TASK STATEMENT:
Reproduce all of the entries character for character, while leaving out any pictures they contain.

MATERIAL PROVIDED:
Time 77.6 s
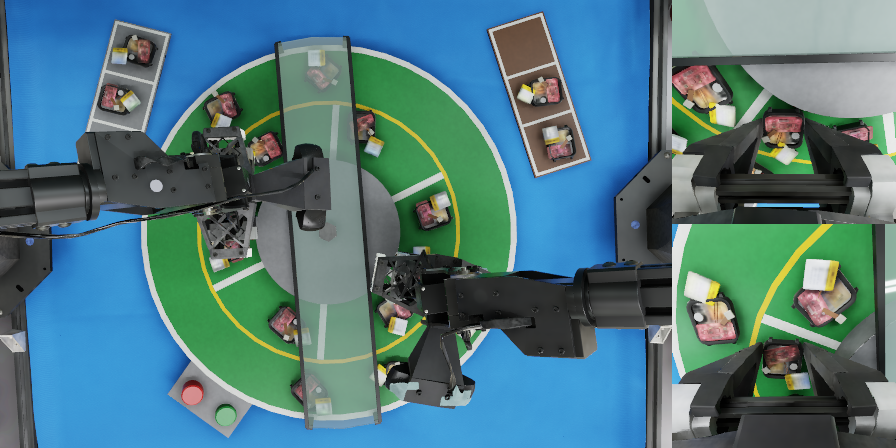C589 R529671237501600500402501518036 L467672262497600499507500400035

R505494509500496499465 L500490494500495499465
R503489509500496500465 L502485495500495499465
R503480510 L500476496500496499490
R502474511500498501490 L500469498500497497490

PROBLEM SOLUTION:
Time 77.6 s
C589 R529671237501600500402501518036 L467672262497600499507500400035

R505494509500496499465 L500490494500495499465
R503489509500496500465 L502485495500495499465
R503480510 L500476496500496499490
R502474511500498501490 L500469498500497497490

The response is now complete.